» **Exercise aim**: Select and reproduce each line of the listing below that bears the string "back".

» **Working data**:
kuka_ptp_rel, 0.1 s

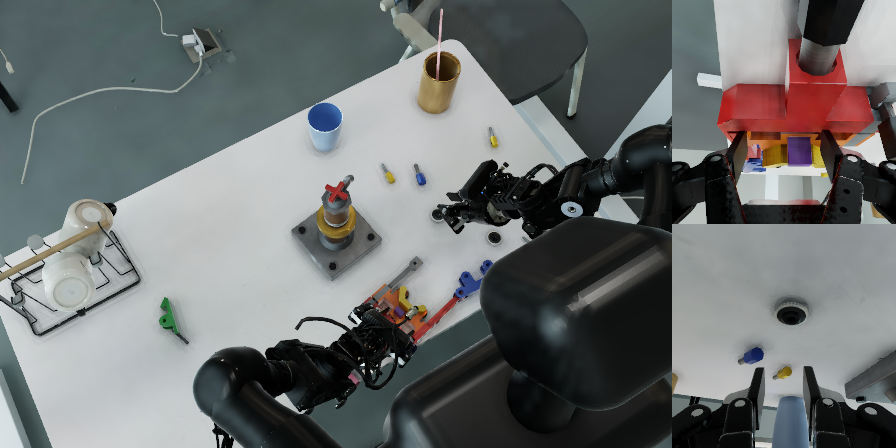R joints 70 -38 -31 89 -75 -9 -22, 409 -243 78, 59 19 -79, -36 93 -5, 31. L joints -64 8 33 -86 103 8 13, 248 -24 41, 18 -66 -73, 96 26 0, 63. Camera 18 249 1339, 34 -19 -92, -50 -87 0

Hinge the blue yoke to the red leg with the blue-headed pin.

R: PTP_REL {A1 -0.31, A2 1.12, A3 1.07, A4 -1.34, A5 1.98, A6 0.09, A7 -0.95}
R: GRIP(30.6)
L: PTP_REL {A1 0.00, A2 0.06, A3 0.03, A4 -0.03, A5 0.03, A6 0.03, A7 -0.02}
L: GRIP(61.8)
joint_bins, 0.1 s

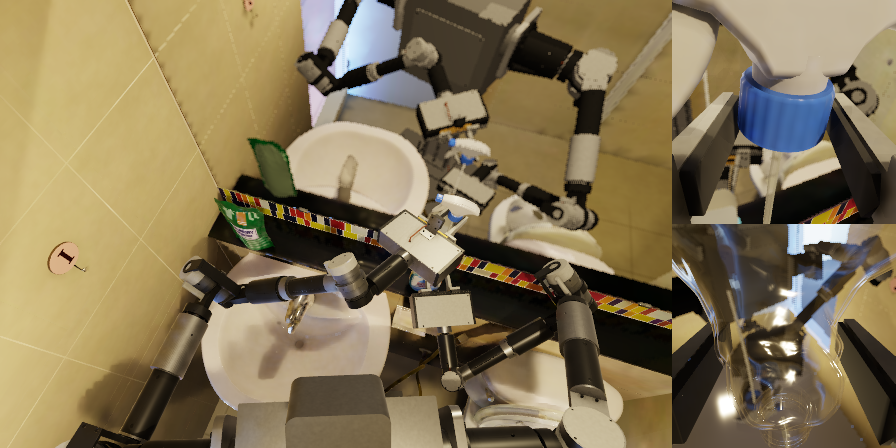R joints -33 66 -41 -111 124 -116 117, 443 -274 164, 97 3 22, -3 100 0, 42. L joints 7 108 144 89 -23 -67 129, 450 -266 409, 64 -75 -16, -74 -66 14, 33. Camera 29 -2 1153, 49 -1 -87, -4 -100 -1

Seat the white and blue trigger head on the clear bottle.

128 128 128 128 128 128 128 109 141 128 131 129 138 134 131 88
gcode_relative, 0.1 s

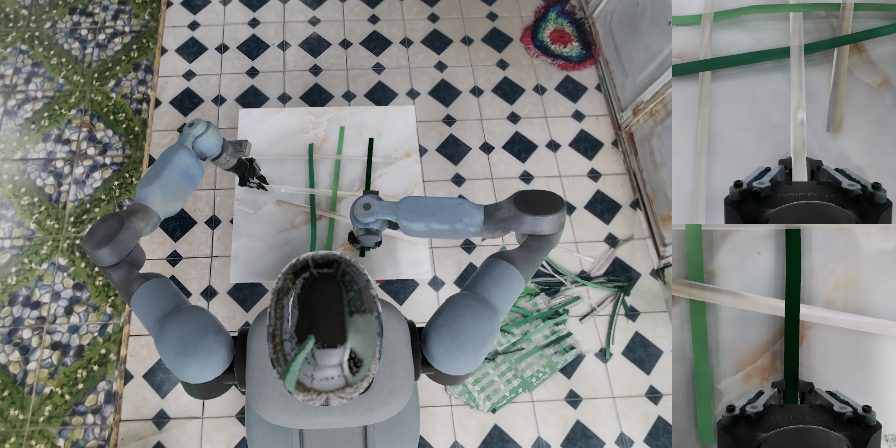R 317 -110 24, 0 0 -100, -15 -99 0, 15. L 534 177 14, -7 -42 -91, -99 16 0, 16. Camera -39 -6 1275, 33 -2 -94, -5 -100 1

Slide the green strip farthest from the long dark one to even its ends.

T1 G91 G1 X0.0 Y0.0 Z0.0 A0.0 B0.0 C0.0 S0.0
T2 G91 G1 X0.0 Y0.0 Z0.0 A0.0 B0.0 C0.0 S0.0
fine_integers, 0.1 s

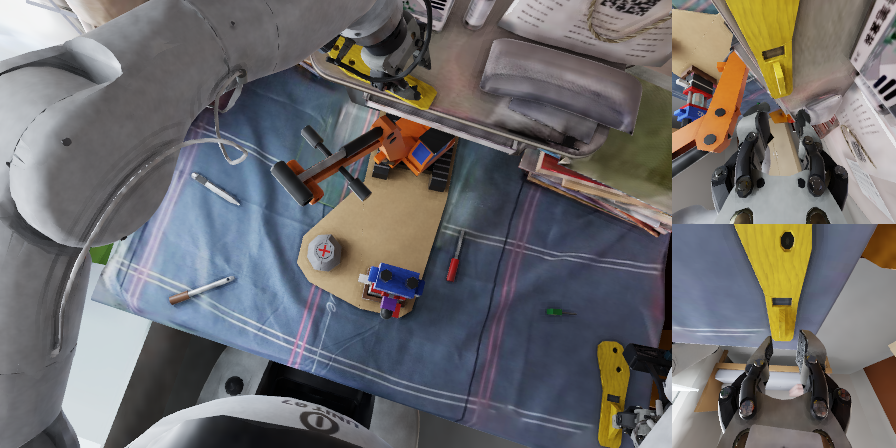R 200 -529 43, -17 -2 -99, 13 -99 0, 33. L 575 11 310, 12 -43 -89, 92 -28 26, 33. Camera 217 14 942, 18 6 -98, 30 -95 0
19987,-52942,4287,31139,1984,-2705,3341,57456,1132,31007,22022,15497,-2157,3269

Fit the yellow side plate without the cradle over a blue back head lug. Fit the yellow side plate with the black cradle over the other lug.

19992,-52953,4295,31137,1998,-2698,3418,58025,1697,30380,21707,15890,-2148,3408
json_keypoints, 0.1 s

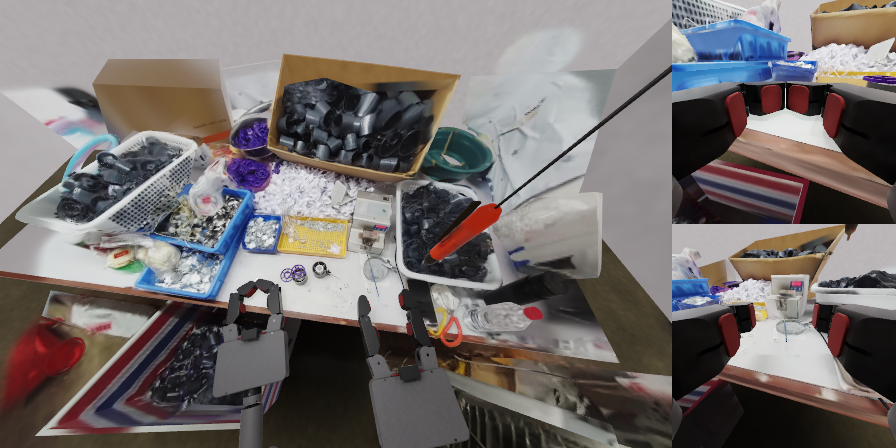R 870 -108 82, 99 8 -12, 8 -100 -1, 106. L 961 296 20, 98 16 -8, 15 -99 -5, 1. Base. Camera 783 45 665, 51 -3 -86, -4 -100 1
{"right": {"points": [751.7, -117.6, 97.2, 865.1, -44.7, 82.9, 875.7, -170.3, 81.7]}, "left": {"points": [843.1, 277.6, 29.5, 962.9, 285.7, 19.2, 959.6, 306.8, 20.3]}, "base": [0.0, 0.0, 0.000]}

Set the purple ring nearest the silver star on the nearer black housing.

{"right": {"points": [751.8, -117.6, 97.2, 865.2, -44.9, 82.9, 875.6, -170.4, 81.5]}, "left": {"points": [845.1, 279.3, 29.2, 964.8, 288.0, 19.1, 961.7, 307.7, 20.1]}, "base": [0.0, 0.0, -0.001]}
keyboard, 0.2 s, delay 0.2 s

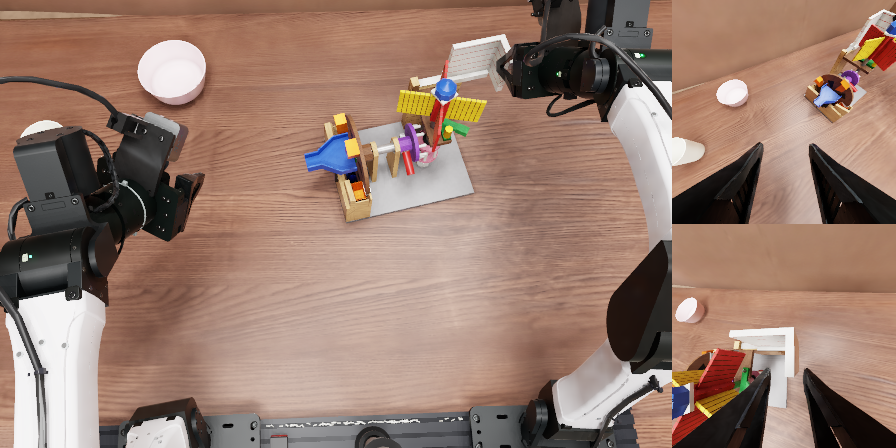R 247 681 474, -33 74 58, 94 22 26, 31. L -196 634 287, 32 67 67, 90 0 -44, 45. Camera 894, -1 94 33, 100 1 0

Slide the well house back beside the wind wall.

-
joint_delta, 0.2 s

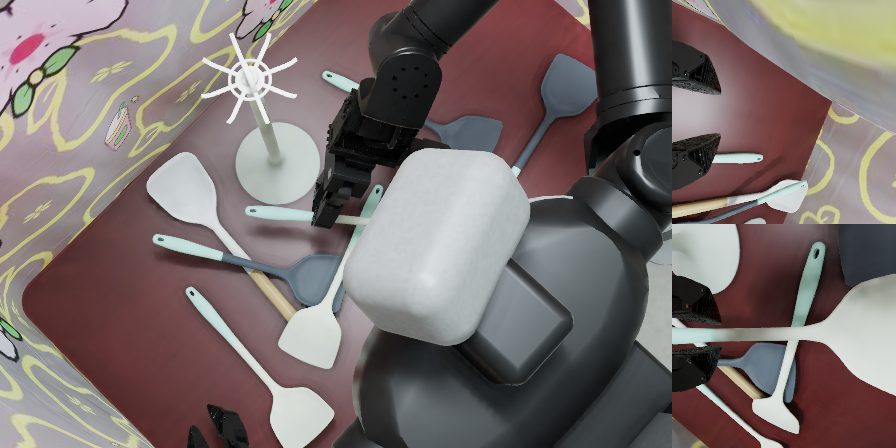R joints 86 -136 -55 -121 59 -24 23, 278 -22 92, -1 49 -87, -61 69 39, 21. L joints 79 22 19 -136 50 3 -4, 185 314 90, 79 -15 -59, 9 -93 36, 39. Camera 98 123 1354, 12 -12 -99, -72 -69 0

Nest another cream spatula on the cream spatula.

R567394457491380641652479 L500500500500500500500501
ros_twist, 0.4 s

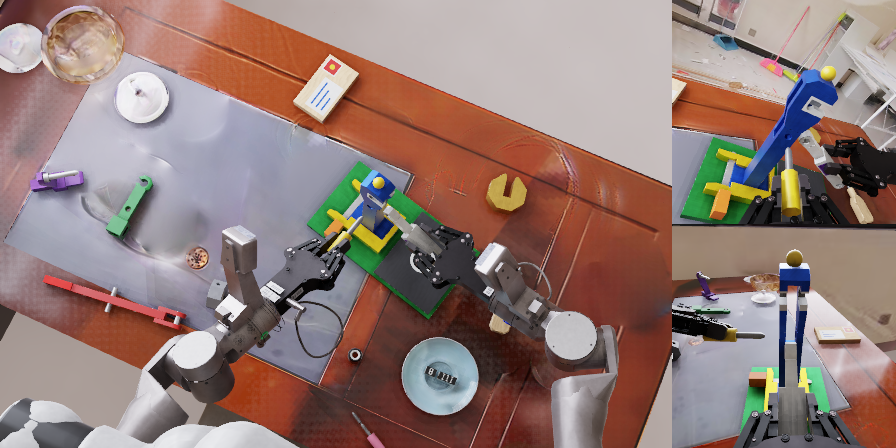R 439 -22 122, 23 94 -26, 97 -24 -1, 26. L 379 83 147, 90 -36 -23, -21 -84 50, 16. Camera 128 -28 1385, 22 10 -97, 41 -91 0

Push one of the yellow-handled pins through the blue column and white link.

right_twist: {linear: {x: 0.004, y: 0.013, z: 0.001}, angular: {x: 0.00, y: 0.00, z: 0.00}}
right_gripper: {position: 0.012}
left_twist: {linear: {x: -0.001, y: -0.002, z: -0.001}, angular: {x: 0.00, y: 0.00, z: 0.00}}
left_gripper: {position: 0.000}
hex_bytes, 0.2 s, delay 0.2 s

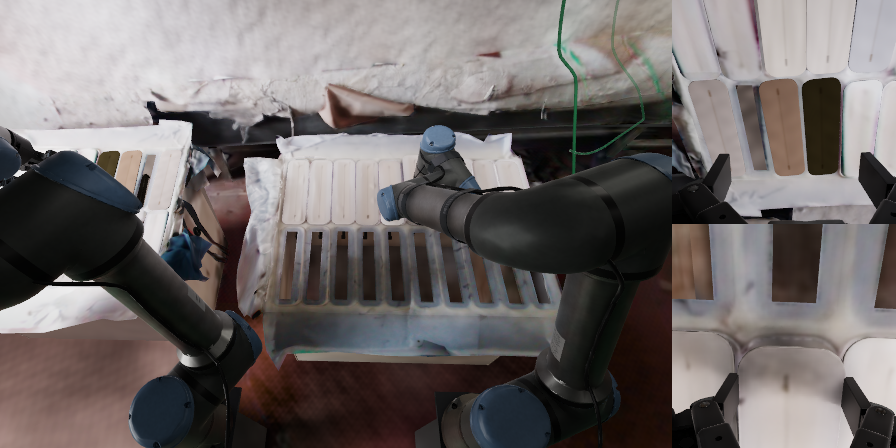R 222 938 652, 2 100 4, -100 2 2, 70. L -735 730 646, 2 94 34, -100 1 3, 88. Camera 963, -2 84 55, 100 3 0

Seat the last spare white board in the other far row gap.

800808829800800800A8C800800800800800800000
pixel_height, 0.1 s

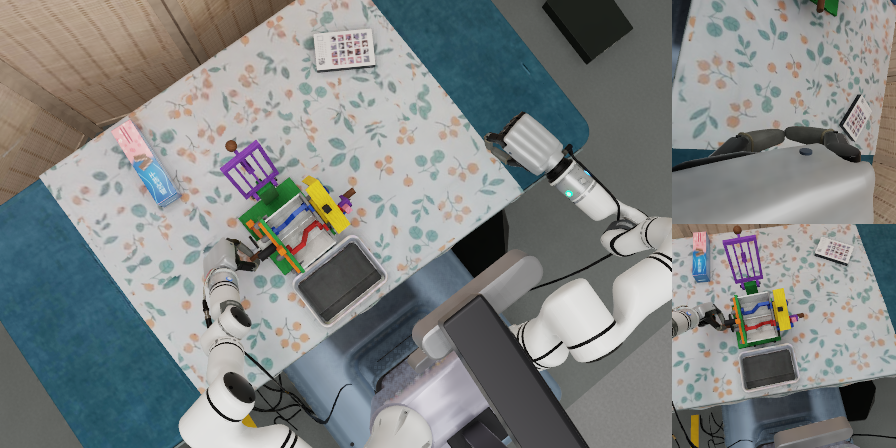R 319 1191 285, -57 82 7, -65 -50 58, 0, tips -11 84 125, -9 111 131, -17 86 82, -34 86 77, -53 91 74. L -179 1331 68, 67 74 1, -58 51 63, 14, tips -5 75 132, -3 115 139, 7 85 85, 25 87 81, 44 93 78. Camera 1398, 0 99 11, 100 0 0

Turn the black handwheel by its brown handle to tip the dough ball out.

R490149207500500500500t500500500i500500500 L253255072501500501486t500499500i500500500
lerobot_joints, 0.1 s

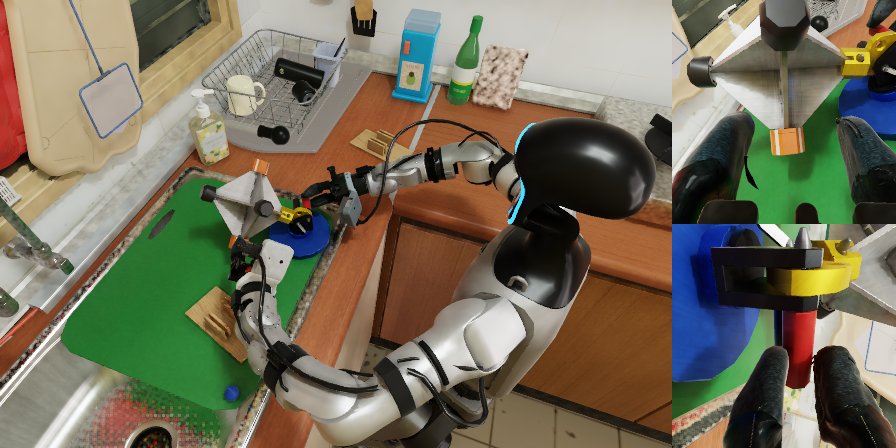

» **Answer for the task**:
Fit the yellow side plate without the cradle over a blue back head lug. Fit the yellow side plate with the black cradle over the other lug.
Slide the well house back beside the wind wall.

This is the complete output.